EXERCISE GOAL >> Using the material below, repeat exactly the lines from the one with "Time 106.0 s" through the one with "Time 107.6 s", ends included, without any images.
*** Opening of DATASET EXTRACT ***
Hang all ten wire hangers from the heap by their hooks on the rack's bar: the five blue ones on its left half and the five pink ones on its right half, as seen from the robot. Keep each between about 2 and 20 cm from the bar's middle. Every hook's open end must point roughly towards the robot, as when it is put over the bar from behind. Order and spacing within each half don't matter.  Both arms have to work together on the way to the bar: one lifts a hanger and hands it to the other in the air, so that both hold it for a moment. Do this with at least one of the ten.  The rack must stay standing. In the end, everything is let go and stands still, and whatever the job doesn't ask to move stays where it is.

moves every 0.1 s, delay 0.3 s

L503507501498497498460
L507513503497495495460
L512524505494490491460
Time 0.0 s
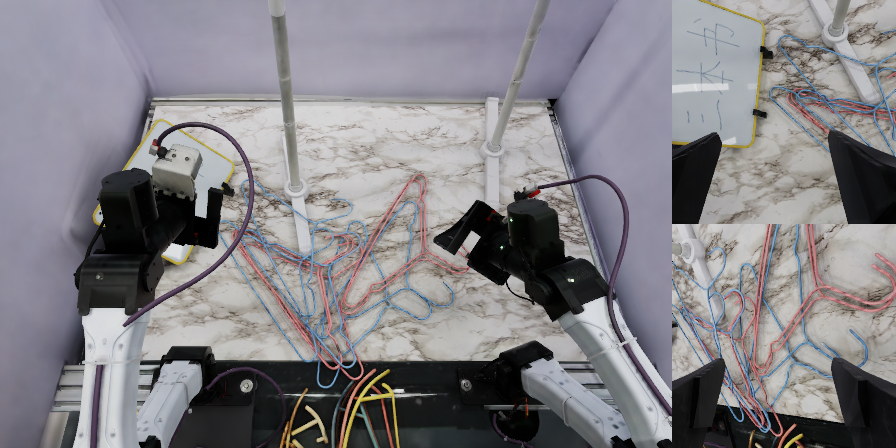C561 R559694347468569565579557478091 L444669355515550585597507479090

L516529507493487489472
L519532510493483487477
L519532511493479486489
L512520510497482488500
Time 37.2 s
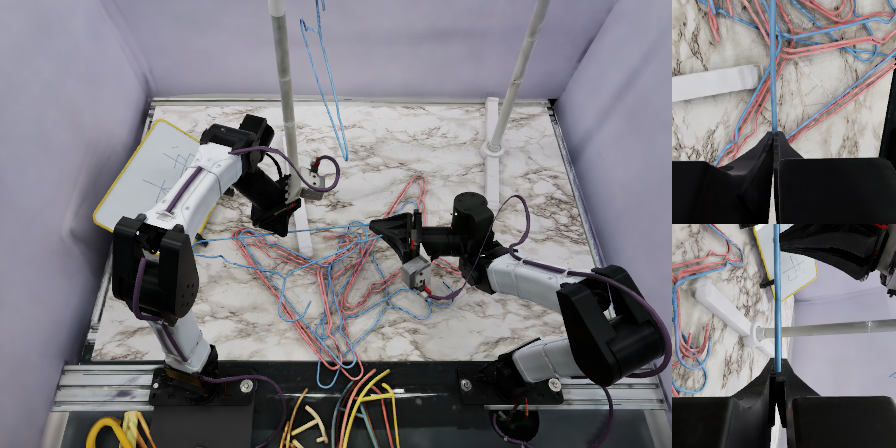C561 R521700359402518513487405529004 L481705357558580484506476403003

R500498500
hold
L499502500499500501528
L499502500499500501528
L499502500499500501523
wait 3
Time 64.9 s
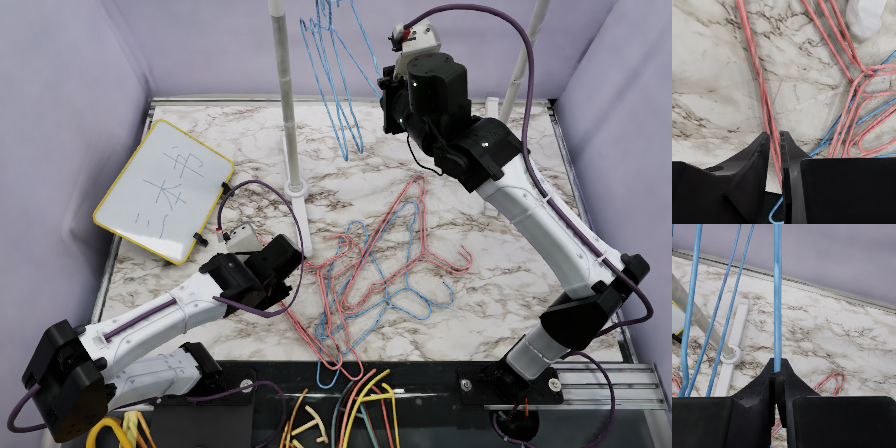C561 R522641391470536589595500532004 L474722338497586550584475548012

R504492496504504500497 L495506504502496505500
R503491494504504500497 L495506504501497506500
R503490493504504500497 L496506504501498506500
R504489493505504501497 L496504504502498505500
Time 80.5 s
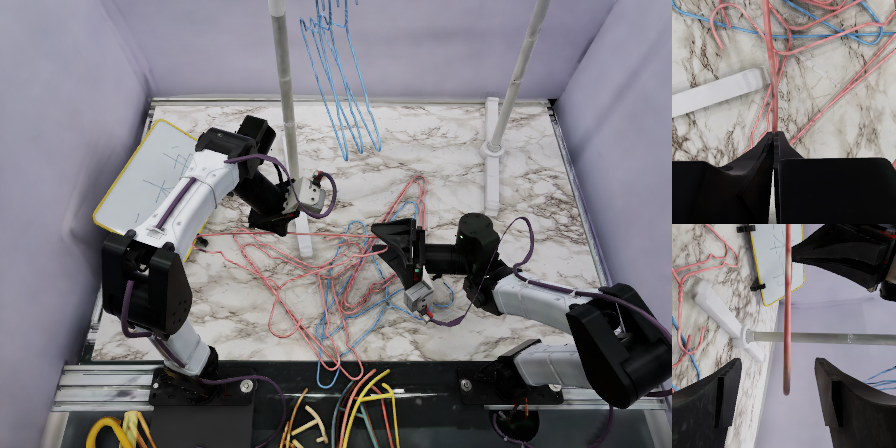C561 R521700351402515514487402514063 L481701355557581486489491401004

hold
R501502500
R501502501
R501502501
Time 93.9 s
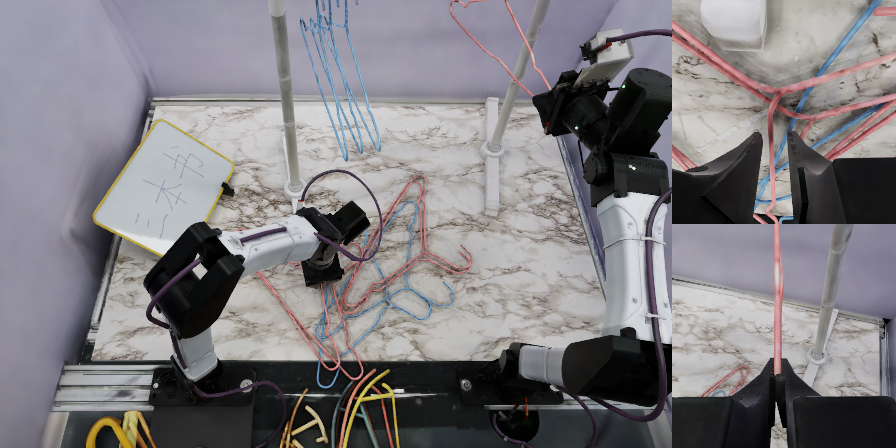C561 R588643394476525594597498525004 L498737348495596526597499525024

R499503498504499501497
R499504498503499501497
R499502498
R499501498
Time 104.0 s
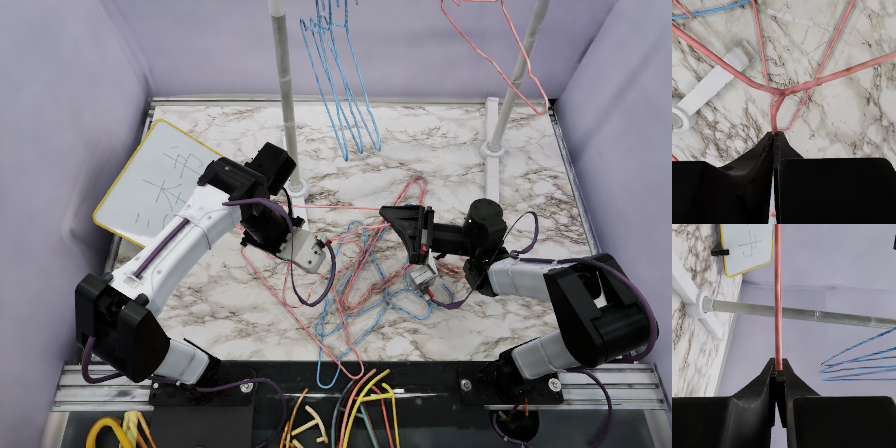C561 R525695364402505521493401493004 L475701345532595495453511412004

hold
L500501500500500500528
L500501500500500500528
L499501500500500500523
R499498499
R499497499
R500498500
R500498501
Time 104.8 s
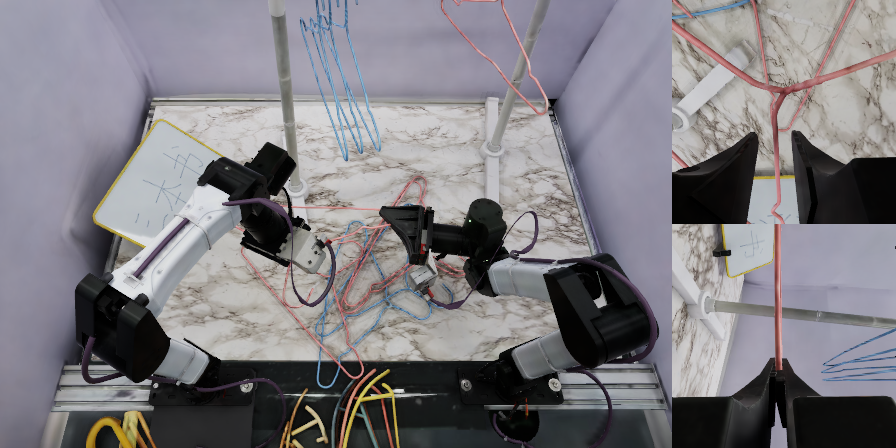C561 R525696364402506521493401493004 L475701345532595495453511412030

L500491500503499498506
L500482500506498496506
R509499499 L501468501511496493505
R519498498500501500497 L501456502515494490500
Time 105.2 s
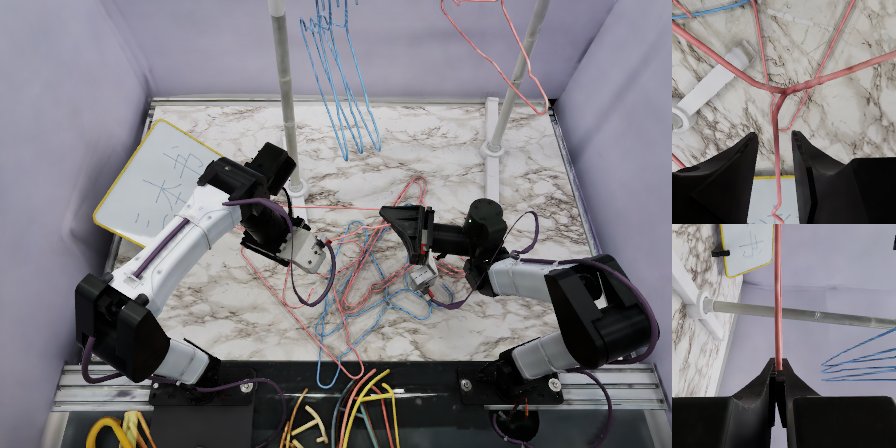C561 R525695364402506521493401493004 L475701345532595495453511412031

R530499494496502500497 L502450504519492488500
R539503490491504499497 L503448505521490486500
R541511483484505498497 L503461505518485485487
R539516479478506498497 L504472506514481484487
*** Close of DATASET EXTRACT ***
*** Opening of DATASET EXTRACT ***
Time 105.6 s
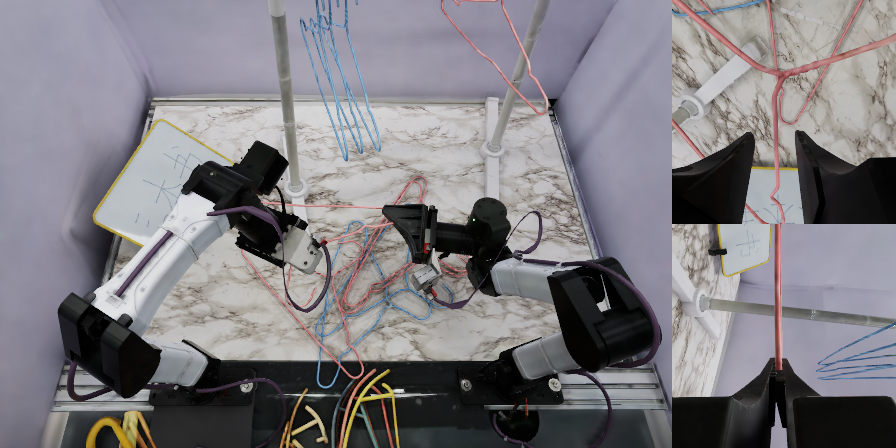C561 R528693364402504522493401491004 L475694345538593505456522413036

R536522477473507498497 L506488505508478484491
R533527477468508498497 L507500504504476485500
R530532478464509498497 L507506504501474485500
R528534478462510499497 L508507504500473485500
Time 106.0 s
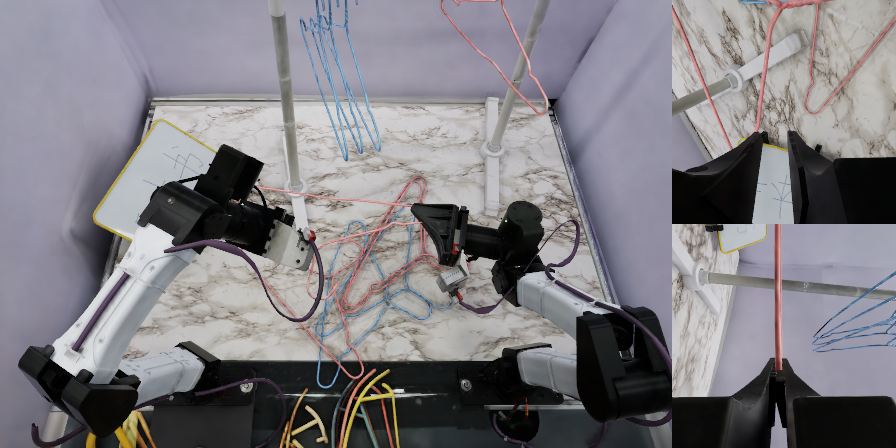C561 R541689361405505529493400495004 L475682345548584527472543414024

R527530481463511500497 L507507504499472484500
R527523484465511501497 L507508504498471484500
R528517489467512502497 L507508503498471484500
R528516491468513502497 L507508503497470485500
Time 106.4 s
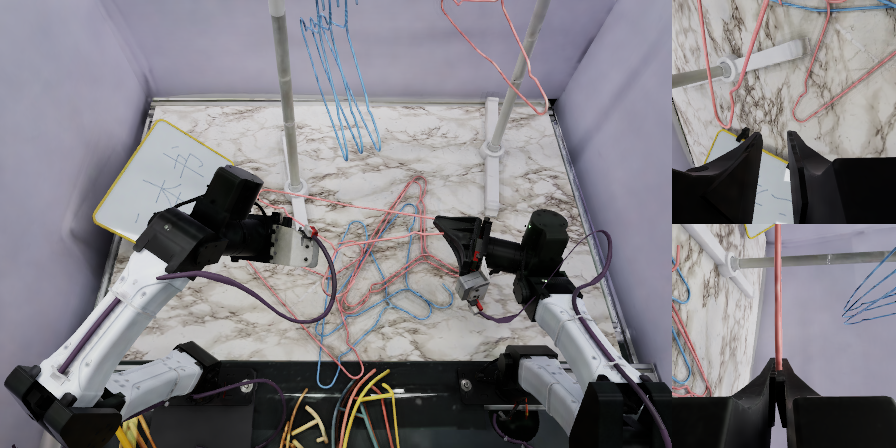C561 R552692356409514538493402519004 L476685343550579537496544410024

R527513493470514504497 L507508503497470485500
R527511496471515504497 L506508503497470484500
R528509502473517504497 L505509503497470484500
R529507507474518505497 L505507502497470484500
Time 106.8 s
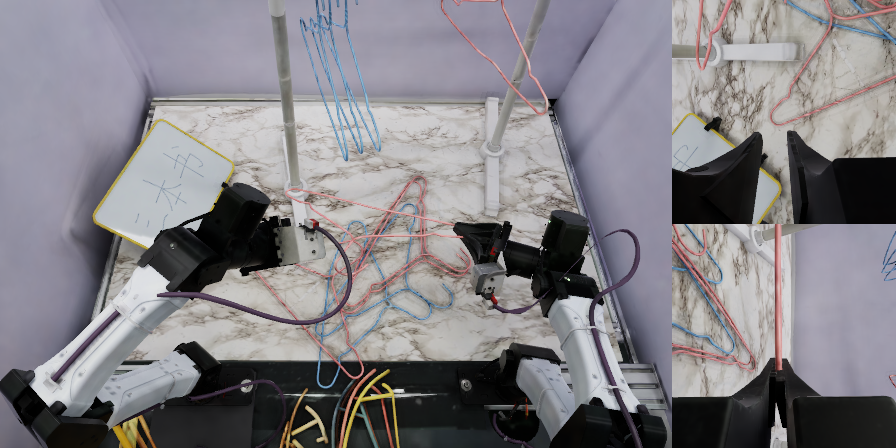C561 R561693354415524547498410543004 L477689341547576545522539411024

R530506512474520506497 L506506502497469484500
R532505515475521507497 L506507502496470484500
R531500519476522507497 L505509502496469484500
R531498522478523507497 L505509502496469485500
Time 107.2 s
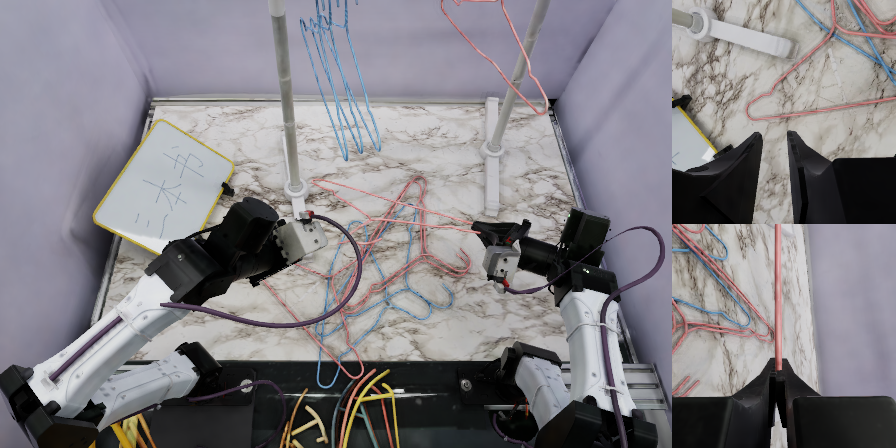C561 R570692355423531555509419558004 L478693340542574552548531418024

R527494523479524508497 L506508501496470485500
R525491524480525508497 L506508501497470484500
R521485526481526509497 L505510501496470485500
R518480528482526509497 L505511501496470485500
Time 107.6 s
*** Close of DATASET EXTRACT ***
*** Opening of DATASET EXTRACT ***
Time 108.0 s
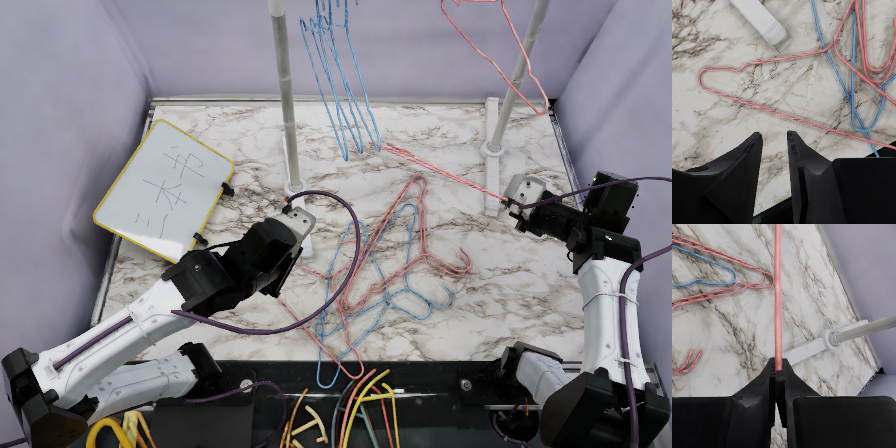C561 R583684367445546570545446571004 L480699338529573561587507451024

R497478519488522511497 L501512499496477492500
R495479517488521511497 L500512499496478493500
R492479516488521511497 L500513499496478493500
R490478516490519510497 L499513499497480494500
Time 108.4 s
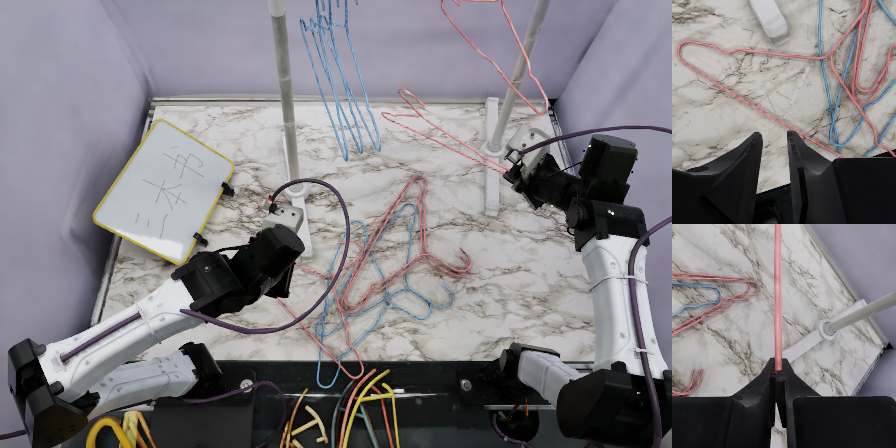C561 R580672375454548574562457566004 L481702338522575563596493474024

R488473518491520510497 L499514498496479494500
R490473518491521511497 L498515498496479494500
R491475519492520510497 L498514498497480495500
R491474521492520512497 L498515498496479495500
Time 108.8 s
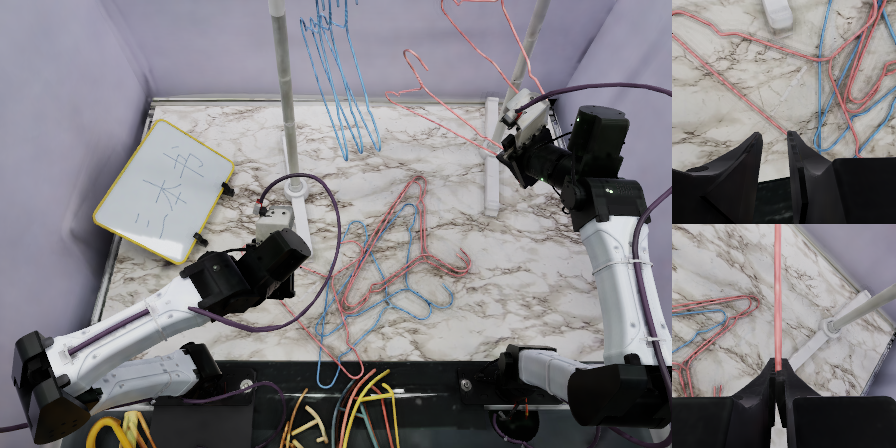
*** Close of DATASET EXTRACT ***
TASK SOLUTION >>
Time 106.0 s
C561 R541689361405505529493400495004 L475682345548584527472543414024

R527530481463511500497 L507507504499472484500
R527523484465511501497 L507508504498471484500
R528517489467512502497 L507508503498471484500
R528516491468513502497 L507508503497470485500
Time 106.4 s
C561 R552692356409514538493402519004 L476685343550579537496544410024

R527513493470514504497 L507508503497470485500
R527511496471515504497 L506508503497470484500
R528509502473517504497 L505509503497470484500
R529507507474518505497 L505507502497470484500
Time 106.8 s
C561 R561693354415524547498410543004 L477689341547576545522539411024

R530506512474520506497 L506506502497469484500
R532505515475521507497 L506507502496470484500
R531500519476522507497 L505509502496469484500
R531498522478523507497 L505509502496469485500
Time 107.2 s
C561 R570692355423531555509419558004 L478693340542574552548531418024

R527494523479524508497 L506508501496470485500
R525491524480525508497 L506508501497470484500
R521485526481526509497 L505510501496470485500
R518480528482526509497 L505511501496470485500
Time 107.6 s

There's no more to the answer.